How would you use these typologies in conservation practice? The “informed advocate” already knows and supports so do you need to spend resources on them? The “pragmatic advocate” supports but doesn’t really know why; are they a potential liability if the evidence changes? The “aware but opposed” understand the issue and still say no. What would it take to change their mind, and should you try?
Latent Class Analysis (LCA)
Imagine you have given 341 people a survey with 11 yes/no questions. You now have 341 rows of 1s and 0s. LCA asks whether, beneath all the variation, are there a small number of distinct types of respondent and if so, how many, and what defines each type?
A latent variable is one you cannot observe directly, one that is hidden in the data. In this case, the latent variable is respondent type - the underlying attitude profile that caused a particular person to answer the way they did. LCA tries to recover that hidden structure from the pattern of observed responses.
Previously we created a typology by applying rules designed by us. That is perfectly reasonable, but the thresholds and dimensions are our choices. LCA makes no such assumptions. Instead, it finds the grouping that best explains the observed pattern of responses statistically without requiring us to decide in advance what the groups should look like or how many there should be. The two approaches should broadly agree if your hand-coded typology is capturing something real but where they diverge is informative.

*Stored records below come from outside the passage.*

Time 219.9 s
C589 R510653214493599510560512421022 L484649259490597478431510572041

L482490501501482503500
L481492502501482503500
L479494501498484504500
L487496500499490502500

LCA assumes that each respondent belongs to one of K unobserved classes. Within each class, responses to individual questions are assumed to be independent of each other (local independence assumption). This might run counter to your own understanding of the data. You might expect, for example, “supports lethal culling” and “supports a government cull” to be correlated. But LCA suggests that they are only correlated because they are both influenced by the same underlying class membership. Once you know which class someone belongs to, knowing their answer to one question tells you nothing extra about their answer to another. The class explains the correlation.
The model estimates:
- Class proportions. I.e., what fraction of the population belongs to each class. If K = 3, you might get classes of 45%, 35%, and 20%.
- Item response probabilities. I.e., for each class and each question, the probability that a member of that class answers “Yes”. A class with P(lethal culling = Yes) = 0.92 is very different from one with P(lethal culling = Yes) = 0.18.

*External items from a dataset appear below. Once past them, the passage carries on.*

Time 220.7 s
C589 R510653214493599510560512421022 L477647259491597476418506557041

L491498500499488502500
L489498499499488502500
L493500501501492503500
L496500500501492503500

# poLCA requires indicators coded as positive integers starting at 1.
# Our binary columns are TRUE/FALSE — add 1L to make them 1/2.
lca_vars <- c(
"seen_l_europaeus", "aware_of_2_sp_in_ni",
"is_threat_of_l_europaeus_important", "consider_hares_pests",
"support_management_of_l_europaeus", "habitat_management_for_l_t_hibernicus",
"lethal_culling", "support_management_via_petition",
"support_cull_with_direct_involvement", "allow_cull_on_land",
"support_gov_t_cull_decision"
)
lca_df <- hare |>
dplyr::select(all_of(lca_vars)) |>
mutate(across(everything(), ~ as.integer(.) + 1L)) |> # FALSE→1, TRUE→2
drop_na()
# poLCA needs a formula listing all indicators
lca_formula <- as.formula(
paste("cbind(", paste(lca_vars, collapse = ","), ") ~ 1")
)
# Choose the number of classes
# Fit models with 2–5 classes and compare AIC / BIC.

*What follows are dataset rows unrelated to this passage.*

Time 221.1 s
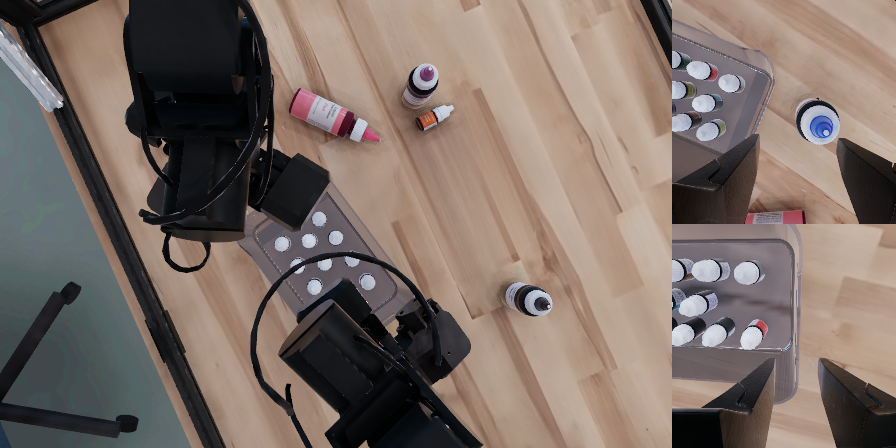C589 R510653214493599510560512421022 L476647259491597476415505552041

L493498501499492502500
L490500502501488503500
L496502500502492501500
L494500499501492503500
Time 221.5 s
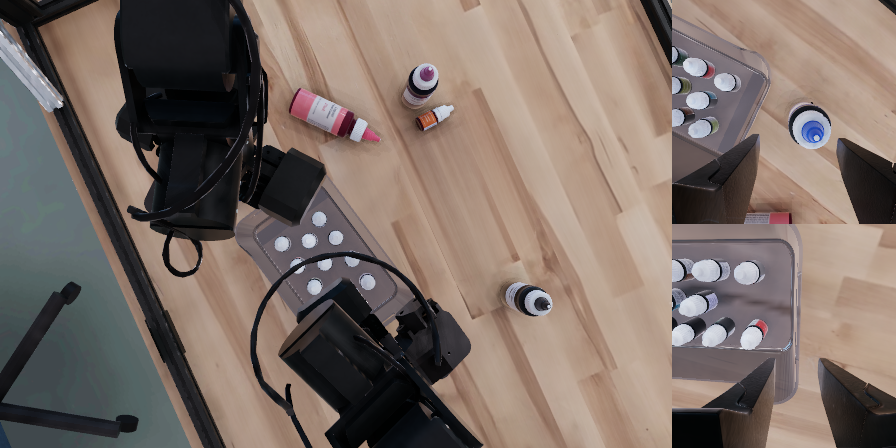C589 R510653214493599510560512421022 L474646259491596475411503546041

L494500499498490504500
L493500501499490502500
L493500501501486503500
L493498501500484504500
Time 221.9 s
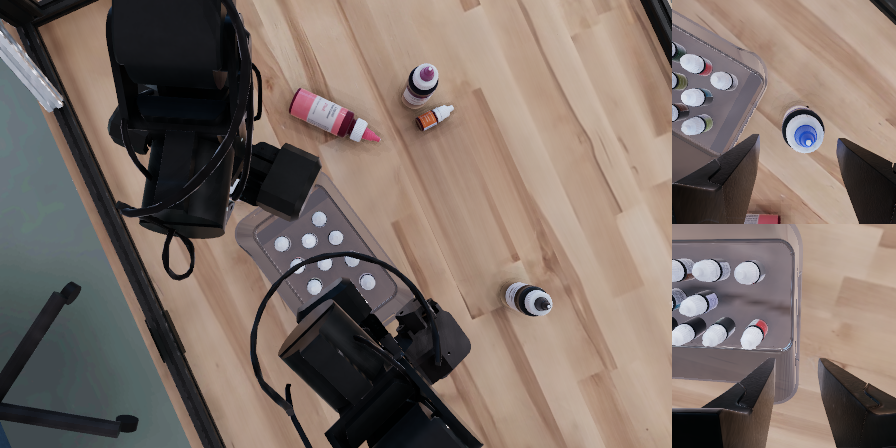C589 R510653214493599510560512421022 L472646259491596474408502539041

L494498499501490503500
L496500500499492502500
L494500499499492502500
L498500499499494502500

# BIC tends to favour more parsimonious solutions; AIC can overfit slightly.
fit_lca <- function(k) {
poLCA(lca_formula, data = lca_df, nclass = k,
maxiter = 3000, tol = 1e-6,
verbose = FALSE, nrep = 10) # nrep: 10 random starts, keeps best
}
set.seed(42)
models <- map(2:5, fit_lca)
# Model fit table
fit_table <- tibble(
K = 2:5,
logLik = map_dbl(models, ~ .x$llik),
AIC = map_dbl(models, ~ .x$aic),
BIC = map_dbl(models, ~ .x$bic),
df = map_int(models, ~ .x$resid.df)
)
print(fit_table)
## # A tibble: 4 × 5
## K logLik AIC BIC df
## <int> <dbl> <dbl> <dbl> <int>
## 1 2 -839. 1724. 1794. 127
## 2 3 -812. 1694. 1800. 115
## 3 4 -789. 1672. 1813. 103
## 4 5 -772. 1662. 1840. 91
# Scree-style plot of BIC
ggplot(fit_table, aes(x = K, y = BIC)) +
geom_line(linewidth = 1, colour = "#2166ac") +
geom_point(size = 3, colour = "#2166ac") +
geom_line(aes(y = AIC), linewidth = 1, colour = "#d73027", linetype = "dashed") +
geom_point(aes(y = AIC), size = 3, colour = "#d73027") +
labs(title = "LCA model selection",
subtitle = "Lower BIC (blue)/ AIC(red) = better fit; look for the elbow",
x = "Number of latent classes (K)", y = "Information criterion") +
theme_minimal(base_size = 12)

# Select and label the best model
best_model <- models[[2]] # models[[1]] = K=2, models[[2]] = K=3, etc.
K <- length(unique(best_model$predclass))
cat("Using K =", K, "classes\n")
## Using K = 3 classes
For this example we manually select K = 3 to illustrate interpretation. In practice, K should be chosen empirically based on the BIC/AIC and the point at which adding another class produces diminishing returns in fit.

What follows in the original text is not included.